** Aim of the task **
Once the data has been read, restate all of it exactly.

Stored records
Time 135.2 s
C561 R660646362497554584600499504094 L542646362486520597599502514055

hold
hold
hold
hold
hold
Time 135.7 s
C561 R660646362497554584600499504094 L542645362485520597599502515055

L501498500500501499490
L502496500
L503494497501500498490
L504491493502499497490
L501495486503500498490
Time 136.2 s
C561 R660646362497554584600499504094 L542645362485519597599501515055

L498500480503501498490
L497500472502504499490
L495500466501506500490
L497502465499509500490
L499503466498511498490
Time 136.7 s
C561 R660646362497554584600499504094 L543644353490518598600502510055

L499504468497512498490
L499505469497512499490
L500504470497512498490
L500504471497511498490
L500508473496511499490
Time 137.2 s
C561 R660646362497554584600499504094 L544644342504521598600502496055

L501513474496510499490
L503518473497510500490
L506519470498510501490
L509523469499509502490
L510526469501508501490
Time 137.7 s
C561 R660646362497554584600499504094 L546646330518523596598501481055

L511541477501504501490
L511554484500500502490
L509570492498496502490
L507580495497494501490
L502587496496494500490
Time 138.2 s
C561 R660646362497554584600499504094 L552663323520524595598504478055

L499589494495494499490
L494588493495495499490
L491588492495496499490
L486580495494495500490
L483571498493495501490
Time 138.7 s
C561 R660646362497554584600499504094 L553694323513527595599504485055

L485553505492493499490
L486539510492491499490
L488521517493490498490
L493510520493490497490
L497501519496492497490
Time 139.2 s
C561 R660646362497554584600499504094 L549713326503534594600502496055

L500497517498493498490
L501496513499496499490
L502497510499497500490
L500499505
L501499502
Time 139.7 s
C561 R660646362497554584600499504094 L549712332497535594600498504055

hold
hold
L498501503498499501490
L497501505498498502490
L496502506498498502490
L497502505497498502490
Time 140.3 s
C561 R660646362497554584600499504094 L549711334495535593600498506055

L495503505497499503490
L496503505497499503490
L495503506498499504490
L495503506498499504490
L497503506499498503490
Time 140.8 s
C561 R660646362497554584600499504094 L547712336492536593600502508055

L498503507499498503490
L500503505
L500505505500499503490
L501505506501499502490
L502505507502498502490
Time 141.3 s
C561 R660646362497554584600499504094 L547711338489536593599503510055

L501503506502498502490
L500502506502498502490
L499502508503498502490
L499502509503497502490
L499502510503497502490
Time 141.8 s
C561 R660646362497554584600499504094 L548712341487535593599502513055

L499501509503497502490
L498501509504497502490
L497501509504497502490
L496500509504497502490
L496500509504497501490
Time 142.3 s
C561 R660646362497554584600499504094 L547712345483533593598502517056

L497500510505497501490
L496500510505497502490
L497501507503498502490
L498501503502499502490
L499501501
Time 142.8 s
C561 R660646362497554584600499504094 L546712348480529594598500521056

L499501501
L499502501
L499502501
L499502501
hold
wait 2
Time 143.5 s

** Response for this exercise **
Time 135.2 s
C561 R660646362497554584600499504094 L542646362486520597599502514055

hold
hold
hold
hold
hold
Time 135.7 s
C561 R660646362497554584600499504094 L542645362485520597599502515055

L501498500500501499490
L502496500
L503494497501500498490
L504491493502499497490
L501495486503500498490
Time 136.2 s
C561 R660646362497554584600499504094 L542645362485519597599501515055

L498500480503501498490
L497500472502504499490
L495500466501506500490
L497502465499509500490
L499503466498511498490
Time 136.7 s
C561 R660646362497554584600499504094 L543644353490518598600502510055

L499504468497512498490
L499505469497512499490
L500504470497512498490
L500504471497511498490
L500508473496511499490
Time 137.2 s
C561 R660646362497554584600499504094 L544644342504521598600502496055

L501513474496510499490
L503518473497510500490
L506519470498510501490
L509523469499509502490
L510526469501508501490
Time 137.7 s
C561 R660646362497554584600499504094 L546646330518523596598501481055

L511541477501504501490
L511554484500500502490
L509570492498496502490
L507580495497494501490
L502587496496494500490
Time 138.2 s
C561 R660646362497554584600499504094 L552663323520524595598504478055

L499589494495494499490
L494588493495495499490
L491588492495496499490
L486580495494495500490
L483571498493495501490
Time 138.7 s
C561 R660646362497554584600499504094 L553694323513527595599504485055

L485553505492493499490
L486539510492491499490
L488521517493490498490
L493510520493490497490
L497501519496492497490
Time 139.2 s
C561 R660646362497554584600499504094 L549713326503534594600502496055

L500497517498493498490
L501496513499496499490
L502497510499497500490
L500499505
L501499502
Time 139.7 s
C561 R660646362497554584600499504094 L549712332497535594600498504055

hold
hold
L498501503498499501490
L497501505498498502490
L496502506498498502490
L497502505497498502490
Time 140.3 s
C561 R660646362497554584600499504094 L549711334495535593600498506055

L495503505497499503490
L496503505497499503490
L495503506498499504490
L495503506498499504490
L497503506499498503490
Time 140.8 s
C561 R660646362497554584600499504094 L547712336492536593600502508055

L498503507499498503490
L500503505
L500505505500499503490
L501505506501499502490
L502505507502498502490
Time 141.3 s
C561 R660646362497554584600499504094 L547711338489536593599503510055

L501503506502498502490
L500502506502498502490
L499502508503498502490
L499502509503497502490
L499502510503497502490
Time 141.8 s
C561 R660646362497554584600499504094 L548712341487535593599502513055

L499501509503497502490
L498501509504497502490
L497501509504497502490
L496500509504497502490
L496500509504497501490
Time 142.3 s
C561 R660646362497554584600499504094 L547712345483533593598502517056

L497500510505497501490
L496500510505497502490
L497501507503498502490
L498501503502499502490
L499501501
Time 142.8 s
C561 R660646362497554584600499504094 L546712348480529594598500521056

L499501501
L499502501
L499502501
L499502501
hold
wait 2
Time 143.5 s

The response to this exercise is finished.